Friday, February 11, 2011

singapore #7

la metro di singapore è un posto da passarci la vita, se non fosse che l'aria condizionata è perennemente sul meno non so quanti gradi e in alaska nei periodi rigidi fa più caldo. in ogni caso nei lunghi o brevi tragitti che accompagnano le mie giornate, qualche volta (sempre) dò una sbirciatina qua e là tanto per mantenere vivo lo sguardo miope e esercitare i neuroni in qualche volo pindarico a paracadute aperto.
la prima cosa che balza agli occhi è che questa città non ha una propria indentità e te ne accorgi proprio quando sei in metro con le persone più disparate per contorno e tu che, se chiudi gli occhi, potresti sentirti in america o in una qualche cittadina sperduta dell'india o in una metropoli giapponese o cinese ma che ne so. intorno a te un miscuglio di razze come quando regali i fiori a qualcuno e dal fioraio assortisci alla bell'e meglio qualche gerbera colorata, un po' di margherite che fanno sempre la loro porca figura, qualche rosa sempre in numero dispari, una manciata di fiori di campo che hanno quel non so che di radical chic e un po' di quei micro fiorellini bianchi per adornare il tuo bel bouquet di persone strampalate.
ci sono però delle cose che un po' accomunano tutti: i ragazzi per esempio hanno tutti mani femminili con unghie curatissime e lunghe senza pellicine stracciate come le mie, ma come fossero appena usciti dall'estetista; le loro mani sono magre, morbide, con dita affusolate su cui troneggiano questa unghie da pubblicità. le donne indiane col sari portano tutte molto oro; qui l'oro ha un colore diverso dal nostro: è molto più giallo che sembra quasi finto. e luminoso. dicono abbia qualche carato in più, mi pare d'aver capito in un dialogo fatto di gesti tra il mio inglese povero e il loro inglese scrauso. gli uomini indiani invece vestono in maniera occidentale, pur portando sempre il pallino rosso sul sesto chakra. e allora vedi queste coppie buffissime con lei antica e lui moderno e non sai chi dei due sia fuori vignetta.
tutti hanno l'iphone. e quando dico tutti, non esagero. l'ho comprato usato pure io che lo desideravo da quando steve jobs doveva ancora pensare l'idea.
qui ci ascoltano la musica, ma i più ci giocano; le ragazze invece ci vedono delle soap opera che beautiful al confronto è un film di truffaut.
da italiana, che insomma almeno alla bellezza noi italiani siamo abituati anzi quasi assuefatti, posso dire che vestono tutti molto male; i gusti delle scarpe poi sono orribili: sembra che dal cielo si sia riversata una pioggia di scarpe tra le più assurde, robe che noi indossavamo mille anni fa o non abbiamo mai portato: mocassini a punta larga, stretta, quadrata, allungata, le ballerine più astruse che se le vede carla fracci, espadrillas colorate, a pois senza zebra, a righe come la juve, scarpe da ginnastica vetuste, col tacco, da calcetto, coi lacci, senza lacci ma con le fibie, le crocs in ogni salsa, le infradito con ogni stile e geometria.
e come ciliegina sulla torta: la borsa gucci, vera o no, a testimoniare che anche in oriente si ha gusto.
ma il massimo comun denominatore o minimo comune multiplo che non ho mai capito la differenza, è che sui mezzi pubblici (metro, autobus, boat per andare nelle isolette qui intorno) tutti quelli seduti dormono. a qualsiasi ora del giorno, la gente seduta dorme, ronfa, russa, s'appisola, insomma si fa una pennichella.
ho ripensato a roma, alla metro A o B e alla possibilità di addormentarsi in metro e risvegliarsi senza più stanchezza ma anche senza più portafogli, se ti va bene.

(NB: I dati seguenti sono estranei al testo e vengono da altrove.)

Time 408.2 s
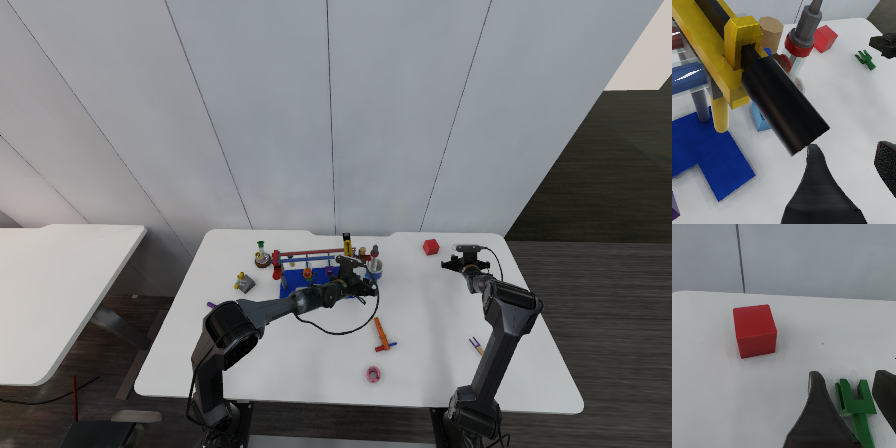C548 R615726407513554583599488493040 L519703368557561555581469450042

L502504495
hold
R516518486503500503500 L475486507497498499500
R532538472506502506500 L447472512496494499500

Thursday, February 10, 2011

peccato per favino, un grande attore

m'è capitato di vedere "baciami ancora" di muccino. ho sentito la terribile mancanza degli stacchi pubblicitari.

Monday, February 07, 2011

42

cercando di ricucire, ago e filo, i buchi neri dell'universo dentro.

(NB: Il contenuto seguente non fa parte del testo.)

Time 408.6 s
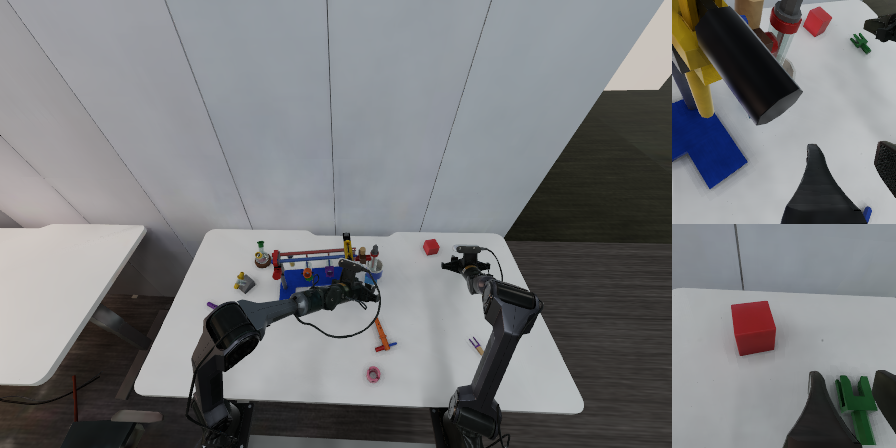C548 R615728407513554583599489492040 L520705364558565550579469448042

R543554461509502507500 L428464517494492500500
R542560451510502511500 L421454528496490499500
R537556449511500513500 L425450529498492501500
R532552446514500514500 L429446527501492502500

Wednesday, February 02, 2011

da "Un indovino mi disse" di tiziano terzani

"I primi singaporiani che vidi dal treno erano come quelli di una volta: ciabatte di plastica, calzoncini neri e maglietta bianca, esattamente come il protagonista di una delle prime storie che sentii quando ci venni a vivere nel 1971. Un medico aveva, fra i suoi pazienti, un vecchio cosi', semplice e dimesso, che gli si sedeva nella sala d'aspetto con i piedi sulla poltrona e la maglietta arrotolata sulla pancia. Il medico, pensando che fosse un poveraccio, lo faceva pagare meno degli altri e a volte gli risparmiava addirittura il conto, finche' un giorno l'infermiera, guardando giu' dalla finestra, non vide quel vecchio salire su una Mercedes con autista che lo aspettava. Era l'uomo che controllava il commercio del riso in tutta la citta'.

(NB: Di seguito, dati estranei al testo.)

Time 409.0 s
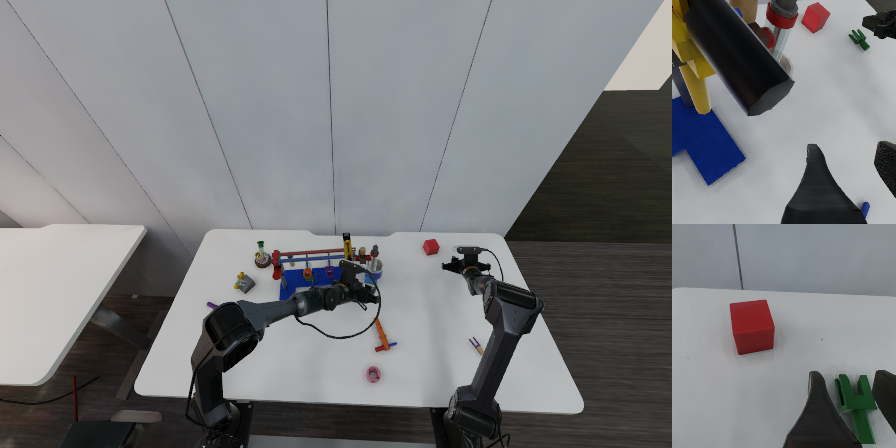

Per me quel vecchio rimane l'epitome del cinese della diaspora: sicuro di se' ma poco appariscente, potente ma ritirato e modesto per tema di ingelosire gli dei o i governanti. A quel modo ne sono rimasti pochissimi. I cinesi delle nuove generazioni hanno solo paura di non essere presi per ricchi e si mettono addosso tutto quello che da' loro sicurezza e - credono - rispettabilita'..."

riconoscere la vita in ogni respiro..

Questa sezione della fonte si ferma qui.